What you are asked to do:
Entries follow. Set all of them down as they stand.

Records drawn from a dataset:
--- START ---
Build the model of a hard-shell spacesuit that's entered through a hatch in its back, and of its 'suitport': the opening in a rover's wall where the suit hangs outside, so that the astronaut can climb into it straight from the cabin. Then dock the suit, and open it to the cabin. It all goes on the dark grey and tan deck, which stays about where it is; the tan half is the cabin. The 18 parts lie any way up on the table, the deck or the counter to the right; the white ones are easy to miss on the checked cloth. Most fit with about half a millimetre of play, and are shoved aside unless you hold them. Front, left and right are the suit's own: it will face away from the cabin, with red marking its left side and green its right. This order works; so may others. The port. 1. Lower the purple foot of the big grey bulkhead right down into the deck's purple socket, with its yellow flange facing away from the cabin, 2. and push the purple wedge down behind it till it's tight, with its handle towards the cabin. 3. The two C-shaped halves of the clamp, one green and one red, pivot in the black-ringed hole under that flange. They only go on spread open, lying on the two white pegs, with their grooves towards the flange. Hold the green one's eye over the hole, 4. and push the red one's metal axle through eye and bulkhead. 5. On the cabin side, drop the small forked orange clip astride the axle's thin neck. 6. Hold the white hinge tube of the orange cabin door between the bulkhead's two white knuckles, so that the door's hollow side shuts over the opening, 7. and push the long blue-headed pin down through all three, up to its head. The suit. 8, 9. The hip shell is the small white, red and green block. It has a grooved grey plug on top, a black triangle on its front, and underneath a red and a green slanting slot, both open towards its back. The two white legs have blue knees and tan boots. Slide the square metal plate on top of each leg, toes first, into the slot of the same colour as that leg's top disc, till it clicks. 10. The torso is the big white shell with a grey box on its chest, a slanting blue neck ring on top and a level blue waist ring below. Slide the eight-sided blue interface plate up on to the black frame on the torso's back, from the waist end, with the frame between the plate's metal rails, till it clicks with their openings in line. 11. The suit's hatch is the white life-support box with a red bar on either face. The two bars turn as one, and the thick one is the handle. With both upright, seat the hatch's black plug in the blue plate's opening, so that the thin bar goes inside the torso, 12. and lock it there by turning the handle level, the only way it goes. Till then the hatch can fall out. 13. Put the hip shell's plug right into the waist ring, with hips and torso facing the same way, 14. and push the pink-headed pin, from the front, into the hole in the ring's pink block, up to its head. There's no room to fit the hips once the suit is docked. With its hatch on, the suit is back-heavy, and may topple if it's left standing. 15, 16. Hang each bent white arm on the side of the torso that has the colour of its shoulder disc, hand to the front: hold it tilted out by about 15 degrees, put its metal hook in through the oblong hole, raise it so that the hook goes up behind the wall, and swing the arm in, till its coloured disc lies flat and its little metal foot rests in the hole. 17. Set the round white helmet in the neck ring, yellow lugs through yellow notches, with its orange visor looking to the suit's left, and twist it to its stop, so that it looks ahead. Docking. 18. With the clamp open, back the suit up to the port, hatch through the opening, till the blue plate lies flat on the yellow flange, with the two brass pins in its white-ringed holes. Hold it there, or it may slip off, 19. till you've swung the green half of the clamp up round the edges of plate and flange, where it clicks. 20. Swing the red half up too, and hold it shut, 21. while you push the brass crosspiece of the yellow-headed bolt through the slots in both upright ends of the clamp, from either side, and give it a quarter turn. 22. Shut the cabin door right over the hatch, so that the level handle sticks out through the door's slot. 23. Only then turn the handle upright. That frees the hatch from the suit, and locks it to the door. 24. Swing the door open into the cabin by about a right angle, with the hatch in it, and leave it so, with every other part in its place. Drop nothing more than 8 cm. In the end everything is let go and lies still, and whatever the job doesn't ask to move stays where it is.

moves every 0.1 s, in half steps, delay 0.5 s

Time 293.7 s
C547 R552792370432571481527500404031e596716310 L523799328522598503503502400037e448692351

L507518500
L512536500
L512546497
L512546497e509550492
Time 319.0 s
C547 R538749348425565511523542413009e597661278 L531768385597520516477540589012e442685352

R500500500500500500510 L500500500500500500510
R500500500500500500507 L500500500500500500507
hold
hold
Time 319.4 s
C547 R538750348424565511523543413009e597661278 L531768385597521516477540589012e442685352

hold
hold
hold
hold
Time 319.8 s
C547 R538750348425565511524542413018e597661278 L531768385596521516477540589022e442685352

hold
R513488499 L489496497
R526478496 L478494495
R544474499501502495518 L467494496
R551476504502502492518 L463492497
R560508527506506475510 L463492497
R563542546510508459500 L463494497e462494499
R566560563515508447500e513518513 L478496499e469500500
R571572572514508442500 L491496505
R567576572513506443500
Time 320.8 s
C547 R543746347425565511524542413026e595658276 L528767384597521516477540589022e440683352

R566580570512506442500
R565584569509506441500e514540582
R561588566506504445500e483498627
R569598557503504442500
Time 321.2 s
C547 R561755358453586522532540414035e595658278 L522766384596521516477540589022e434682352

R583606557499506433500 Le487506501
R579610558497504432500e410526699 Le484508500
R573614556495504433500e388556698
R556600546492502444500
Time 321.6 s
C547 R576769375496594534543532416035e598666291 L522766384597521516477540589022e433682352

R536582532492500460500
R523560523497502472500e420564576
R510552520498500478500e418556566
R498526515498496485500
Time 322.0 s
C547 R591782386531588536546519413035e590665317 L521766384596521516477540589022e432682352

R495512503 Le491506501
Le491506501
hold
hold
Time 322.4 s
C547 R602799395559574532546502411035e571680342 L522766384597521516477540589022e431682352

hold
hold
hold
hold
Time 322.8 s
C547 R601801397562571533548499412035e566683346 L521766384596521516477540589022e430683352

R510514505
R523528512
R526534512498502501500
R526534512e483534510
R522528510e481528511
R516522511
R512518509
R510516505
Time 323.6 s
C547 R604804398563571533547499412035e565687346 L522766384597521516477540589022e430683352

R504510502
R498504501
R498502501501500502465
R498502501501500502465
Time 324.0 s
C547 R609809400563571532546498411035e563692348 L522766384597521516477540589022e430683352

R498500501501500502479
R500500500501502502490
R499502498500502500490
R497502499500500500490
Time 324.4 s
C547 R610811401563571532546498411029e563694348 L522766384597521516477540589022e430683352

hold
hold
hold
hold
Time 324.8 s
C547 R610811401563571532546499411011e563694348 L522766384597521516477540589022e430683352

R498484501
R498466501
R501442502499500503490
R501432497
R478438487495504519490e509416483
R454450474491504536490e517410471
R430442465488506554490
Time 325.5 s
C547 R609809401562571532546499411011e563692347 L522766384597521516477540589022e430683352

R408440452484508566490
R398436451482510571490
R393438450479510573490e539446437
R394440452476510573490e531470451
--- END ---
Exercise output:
Build the model of a hard-shell spacesuit that's entered through a hatch in its back, and of its 'suitport': the opening in a rover's wall where the suit hangs outside, so that the astronaut can climb into it straight from the cabin. Then dock the suit, and open it to the cabin. It all goes on the dark grey and tan deck, which stays about where it is; the tan half is the cabin. The 18 parts lie any way up on the table, the deck or the counter to the right; the white ones are easy to miss on the checked cloth. Most fit with about half a millimetre of play, and are shoved aside unless you hold them. Front, left and right are the suit's own: it will face away from the cabin, with red marking its left side and green its right. This order works; so may others. The port. 1. Lower the purple foot of the big grey bulkhead right down into the deck's purple socket, with its yellow flange facing away from the cabin, 2. and push the purple wedge down behind it till it's tight, with its handle towards the cabin. 3. The two C-shaped halves of the clamp, one green and one red, pivot in the black-ringed hole under that flange. They only go on spread open, lying on the two white pegs, with their grooves towards the flange. Hold the green one's eye over the hole, 4. and push the red one's metal axle through eye and bulkhead. 5. On the cabin side, drop the small forked orange clip astride the axle's thin neck. 6. Hold the white hinge tube of the orange cabin door between the bulkhead's two white knuckles, so that the door's hollow side shuts over the opening, 7. and push the long blue-headed pin down through all three, up to its head. The suit. 8, 9. The hip shell is the small white, red and green block. It has a grooved grey plug on top, a black triangle on its front, and underneath a red and a green slanting slot, both open towards its back. The two white legs have blue knees and tan boots. Slide the square metal plate on top of each leg, toes first, into the slot of the same colour as that leg's top disc, till it clicks. 10. The torso is the big white shell with a grey box on its chest, a slanting blue neck ring on top and a level blue waist ring below. Slide the eight-sided blue interface plate up on to the black frame on the torso's back, from the waist end, with the frame between the plate's metal rails, till it clicks with their openings in line. 11. The suit's hatch is the white life-support box with a red bar on either face. The two bars turn as one, and the thick one is the handle. With both upright, seat the hatch's black plug in the blue plate's opening, so that the thin bar goes inside the torso, 12. and lock it there by turning the handle level, the only way it goes. Till then the hatch can fall out. 13. Put the hip shell's plug right into the waist ring, with hips and torso facing the same way, 14. and push the pink-headed pin, from the front, into the hole in the ring's pink block, up to its head. There's no room to fit the hips once the suit is docked. With its hatch on, the suit is back-heavy, and may topple if it's left standing. 15, 16. Hang each bent white arm on the side of the torso that has the colour of its shoulder disc, hand to the front: hold it tilted out by about 15 degrees, put its metal hook in through the oblong hole, raise it so that the hook goes up behind the wall, and swing the arm in, till its coloured disc lies flat and its little metal foot rests in the hole. 17. Set the round white helmet in the neck ring, yellow lugs through yellow notches, with its orange visor looking to the suit's left, and twist it to its stop, so that it looks ahead. Docking. 18. With the clamp open, back the suit up to the port, hatch through the opening, till the blue plate lies flat on the yellow flange, with the two brass pins in its white-ringed holes. Hold it there, or it may slip off, 19. till you've swung the green half of the clamp up round the edges of plate and flange, where it clicks. 20. Swing the red half up too, and hold it shut, 21. while you push the brass crosspiece of the yellow-headed bolt through the slots in both upright ends of the clamp, from either side, and give it a quarter turn. 22. Shut the cabin door right over the hatch, so that the level handle sticks out through the door's slot. 23. Only then turn the handle upright. That frees the hatch from the suit, and locks it to the door. 24. Swing the door open into the cabin by about a right angle, with the hatch in it, and leave it so, with every other part in its place. Drop nothing more than 8 cm. In the end everything is let go and lies still, and whatever the job doesn't ask to move stays where it is.

moves every 0.1 s, in half steps, delay 0.5 s

Time 293.7 s
C547 R552792370432571481527500404031e596716310 L523799328522598503503502400037e448692351

L507518500
L512536500
L512546497
L512546497e509550492
Time 319.0 s
C547 R538749348425565511523542413009e597661278 L531768385597520516477540589012e442685352

R500500500500500500510 L500500500500500500510
R500500500500500500507 L500500500500500500507
hold
hold
Time 319.4 s
C547 R538750348424565511523543413009e597661278 L531768385597521516477540589012e442685352

hold
hold
hold
hold
Time 319.8 s
C547 R538750348425565511524542413018e597661278 L531768385596521516477540589022e442685352

hold
R513488499 L489496497
R526478496 L478494495
R544474499501502495518 L467494496
R551476504502502492518 L463492497
R560508527506506475510 L463492497
R563542546510508459500 L463494497e462494499
R566560563515508447500e513518513 L478496499e469500500
R571572572514508442500 L491496505
R567576572513506443500
Time 320.8 s
C547 R543746347425565511524542413026e595658276 L528767384597521516477540589022e440683352

R566580570512506442500
R565584569509506441500e514540582
R561588566506504445500e483498627
R569598557503504442500
Time 321.2 s
C547 R561755358453586522532540414035e595658278 L522766384596521516477540589022e434682352

R583606557499506433500 Le487506501
R579610558497504432500e410526699 Le484508500
R573614556495504433500e388556698
R556600546492502444500
Time 321.6 s
C547 R576769375496594534543532416035e598666291 L522766384597521516477540589022e433682352

R536582532492500460500
R523560523497502472500e420564576
R510552520498500478500e418556566
R498526515498496485500
Time 322.0 s
C547 R591782386531588536546519413035e590665317 L521766384596521516477540589022e432682352

R495512503 Le491506501
Le491506501
hold
hold
Time 322.4 s
C547 R602799395559574532546502411035e571680342 L522766384597521516477540589022e431682352

hold
hold
hold
hold
Time 322.8 s
C547 R601801397562571533548499412035e566683346 L521766384596521516477540589022e430683352

R510514505
R523528512
R526534512498502501500
R526534512e483534510
R522528510e481528511
R516522511
R512518509
R510516505
Time 323.6 s
C547 R604804398563571533547499412035e565687346 L522766384597521516477540589022e430683352

R504510502
R498504501
R498502501501500502465
R498502501501500502465
Time 324.0 s
C547 R609809400563571532546498411035e563692348 L522766384597521516477540589022e430683352

R498500501501500502479
R500500500501502502490
R499502498500502500490
R497502499500500500490
Time 324.4 s
C547 R610811401563571532546498411029e563694348 L522766384597521516477540589022e430683352

hold
hold
hold
hold
Time 324.8 s
C547 R610811401563571532546499411011e563694348 L522766384597521516477540589022e430683352

R498484501
R498466501
R501442502499500503490
R501432497
R478438487495504519490e509416483
R454450474491504536490e517410471
R430442465488506554490
Time 325.5 s
C547 R609809401562571532546499411011e563692347 L522766384597521516477540589022e430683352

R408440452484508566490
R398436451482510571490
R393438450479510573490e539446437
R394440452476510573490e531470451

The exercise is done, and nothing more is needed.